Skin/Nails: Warm and dry. Color WNL for the race.
Respiratory: Bilaterally clear to auscultation.
Cardiovascular: S1 and S2 heard without extra sounds. No bruit. No edema.
Abdomen: No distension or pulsation. + Bowel sounds, No bruits. On Percussion, ABD is tympanic. ABD is soft but tender to palpation in the RUQ. Liver span normal. The spleen is nonpalpable. No rebound tenderness. + Murphy sign.
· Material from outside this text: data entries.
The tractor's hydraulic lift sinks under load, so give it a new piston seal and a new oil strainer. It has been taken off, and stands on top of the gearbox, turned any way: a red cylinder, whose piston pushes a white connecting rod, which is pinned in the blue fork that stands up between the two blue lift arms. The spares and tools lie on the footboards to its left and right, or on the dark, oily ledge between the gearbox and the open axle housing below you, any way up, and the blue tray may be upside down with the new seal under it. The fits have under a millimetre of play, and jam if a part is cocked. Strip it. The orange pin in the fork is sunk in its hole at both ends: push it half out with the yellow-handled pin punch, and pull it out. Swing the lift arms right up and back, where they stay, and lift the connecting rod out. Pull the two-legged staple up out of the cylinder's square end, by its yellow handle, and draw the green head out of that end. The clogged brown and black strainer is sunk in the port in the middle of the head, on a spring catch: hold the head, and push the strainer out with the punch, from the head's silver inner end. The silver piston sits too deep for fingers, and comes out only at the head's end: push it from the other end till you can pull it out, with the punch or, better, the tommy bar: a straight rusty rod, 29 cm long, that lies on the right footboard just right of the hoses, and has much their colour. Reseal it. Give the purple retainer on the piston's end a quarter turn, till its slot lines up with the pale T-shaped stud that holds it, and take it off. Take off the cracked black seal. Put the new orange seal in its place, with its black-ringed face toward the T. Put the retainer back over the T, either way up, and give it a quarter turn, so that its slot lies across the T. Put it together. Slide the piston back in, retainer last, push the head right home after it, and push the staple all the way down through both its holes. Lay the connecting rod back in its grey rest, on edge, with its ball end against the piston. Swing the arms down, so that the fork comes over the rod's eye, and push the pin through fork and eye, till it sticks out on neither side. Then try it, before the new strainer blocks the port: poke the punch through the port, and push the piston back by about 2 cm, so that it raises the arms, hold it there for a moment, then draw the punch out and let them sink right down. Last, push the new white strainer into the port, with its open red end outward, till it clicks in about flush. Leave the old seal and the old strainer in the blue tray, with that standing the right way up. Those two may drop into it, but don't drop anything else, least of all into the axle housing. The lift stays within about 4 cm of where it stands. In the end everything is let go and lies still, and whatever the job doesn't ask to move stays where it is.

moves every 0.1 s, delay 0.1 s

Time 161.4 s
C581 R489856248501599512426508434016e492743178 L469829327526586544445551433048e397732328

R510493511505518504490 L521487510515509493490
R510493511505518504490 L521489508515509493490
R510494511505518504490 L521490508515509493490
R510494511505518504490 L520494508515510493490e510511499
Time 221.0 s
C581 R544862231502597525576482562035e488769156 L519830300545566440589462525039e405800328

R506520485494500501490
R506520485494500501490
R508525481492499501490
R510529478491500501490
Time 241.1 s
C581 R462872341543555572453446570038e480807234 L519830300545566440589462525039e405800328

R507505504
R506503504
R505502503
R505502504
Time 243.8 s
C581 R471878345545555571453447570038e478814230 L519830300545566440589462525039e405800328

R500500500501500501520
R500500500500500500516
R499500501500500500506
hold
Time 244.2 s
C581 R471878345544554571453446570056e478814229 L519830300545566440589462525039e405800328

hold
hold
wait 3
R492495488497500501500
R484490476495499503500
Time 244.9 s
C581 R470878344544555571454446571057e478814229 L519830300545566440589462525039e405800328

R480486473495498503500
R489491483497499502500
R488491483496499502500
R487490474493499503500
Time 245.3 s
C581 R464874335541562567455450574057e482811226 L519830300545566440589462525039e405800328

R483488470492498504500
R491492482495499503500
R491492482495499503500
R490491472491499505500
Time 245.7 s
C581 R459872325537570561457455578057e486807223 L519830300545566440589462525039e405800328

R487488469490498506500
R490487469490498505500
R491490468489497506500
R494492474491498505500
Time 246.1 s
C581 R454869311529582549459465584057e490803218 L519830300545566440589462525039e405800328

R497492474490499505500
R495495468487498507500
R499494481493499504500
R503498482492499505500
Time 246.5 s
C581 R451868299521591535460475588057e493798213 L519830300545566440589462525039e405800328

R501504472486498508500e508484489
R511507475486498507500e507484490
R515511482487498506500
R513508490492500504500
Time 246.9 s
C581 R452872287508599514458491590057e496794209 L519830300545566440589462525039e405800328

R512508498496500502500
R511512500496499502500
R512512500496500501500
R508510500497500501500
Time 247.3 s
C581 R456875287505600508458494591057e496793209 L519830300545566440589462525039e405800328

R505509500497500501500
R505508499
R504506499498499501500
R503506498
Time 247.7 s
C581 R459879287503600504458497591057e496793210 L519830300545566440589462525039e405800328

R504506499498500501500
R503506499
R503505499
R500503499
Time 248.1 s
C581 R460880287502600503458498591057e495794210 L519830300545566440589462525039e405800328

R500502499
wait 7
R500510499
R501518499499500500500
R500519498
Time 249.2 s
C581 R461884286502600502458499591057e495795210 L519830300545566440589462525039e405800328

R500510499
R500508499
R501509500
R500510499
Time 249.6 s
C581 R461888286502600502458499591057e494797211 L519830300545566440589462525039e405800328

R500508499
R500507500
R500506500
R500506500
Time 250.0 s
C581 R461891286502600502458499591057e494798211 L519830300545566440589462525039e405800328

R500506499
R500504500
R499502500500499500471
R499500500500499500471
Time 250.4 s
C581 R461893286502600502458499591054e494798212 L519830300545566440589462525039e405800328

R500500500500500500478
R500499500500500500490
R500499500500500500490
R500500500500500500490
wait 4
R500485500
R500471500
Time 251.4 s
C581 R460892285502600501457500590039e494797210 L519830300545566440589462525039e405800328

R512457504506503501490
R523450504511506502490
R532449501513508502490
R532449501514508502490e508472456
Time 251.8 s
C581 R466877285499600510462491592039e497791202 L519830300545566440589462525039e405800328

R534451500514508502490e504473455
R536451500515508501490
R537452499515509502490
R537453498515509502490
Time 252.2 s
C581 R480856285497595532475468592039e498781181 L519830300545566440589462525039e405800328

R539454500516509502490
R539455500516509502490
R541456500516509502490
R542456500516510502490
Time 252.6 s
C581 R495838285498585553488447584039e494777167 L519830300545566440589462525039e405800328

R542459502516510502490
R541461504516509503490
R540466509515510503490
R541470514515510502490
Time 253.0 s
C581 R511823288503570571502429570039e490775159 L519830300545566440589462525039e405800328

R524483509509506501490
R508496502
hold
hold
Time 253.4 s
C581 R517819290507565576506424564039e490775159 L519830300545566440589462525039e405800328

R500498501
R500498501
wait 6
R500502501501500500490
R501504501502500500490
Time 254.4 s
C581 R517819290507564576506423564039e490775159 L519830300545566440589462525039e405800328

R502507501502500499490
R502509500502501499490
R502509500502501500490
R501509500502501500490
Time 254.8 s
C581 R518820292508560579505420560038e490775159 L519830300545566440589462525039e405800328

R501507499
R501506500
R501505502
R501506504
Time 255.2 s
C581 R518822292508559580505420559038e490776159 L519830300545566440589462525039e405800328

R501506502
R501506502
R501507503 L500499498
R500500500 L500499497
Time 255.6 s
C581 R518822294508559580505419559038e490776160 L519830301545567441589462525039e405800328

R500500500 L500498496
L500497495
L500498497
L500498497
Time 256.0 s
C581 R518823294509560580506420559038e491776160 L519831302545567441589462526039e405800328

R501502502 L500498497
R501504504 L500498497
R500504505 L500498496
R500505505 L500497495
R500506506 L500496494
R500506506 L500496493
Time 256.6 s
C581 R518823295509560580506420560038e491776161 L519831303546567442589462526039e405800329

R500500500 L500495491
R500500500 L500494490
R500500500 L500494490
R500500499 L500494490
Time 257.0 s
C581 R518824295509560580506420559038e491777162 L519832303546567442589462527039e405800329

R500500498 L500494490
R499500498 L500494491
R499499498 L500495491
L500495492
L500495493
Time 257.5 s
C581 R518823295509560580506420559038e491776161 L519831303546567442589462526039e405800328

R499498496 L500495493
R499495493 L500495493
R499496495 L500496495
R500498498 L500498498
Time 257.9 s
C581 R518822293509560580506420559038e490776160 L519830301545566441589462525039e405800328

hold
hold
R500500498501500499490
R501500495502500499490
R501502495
Neurologic: Recent memory intact.

LABS/DIAGNOSTICS:
None
Assessment:
1) Biliary colic
2) acute cholecystitis
3) Cholelithiasis
4) GERD

Plan:
1) Most likely biliary colic: Completed HIDA scan or US. Lab: CBC with diff, LFT, Chem 7, serum amylase and lipase, consult general surgery. Pain management: Oxycodone 10mg Q4hrs PRN. Colace 100mg BID PRN and Senna 8.6 mg BID PRN if constipation present. If the WBC is elevated start on ATB. Gentle hydration with normal saline at 100ml/hr.
2) Likely acute cholecystitis: The same treatment plan is biliary colic.
3) Likely Cholelithiasis: The same treatment plan is biliary colic.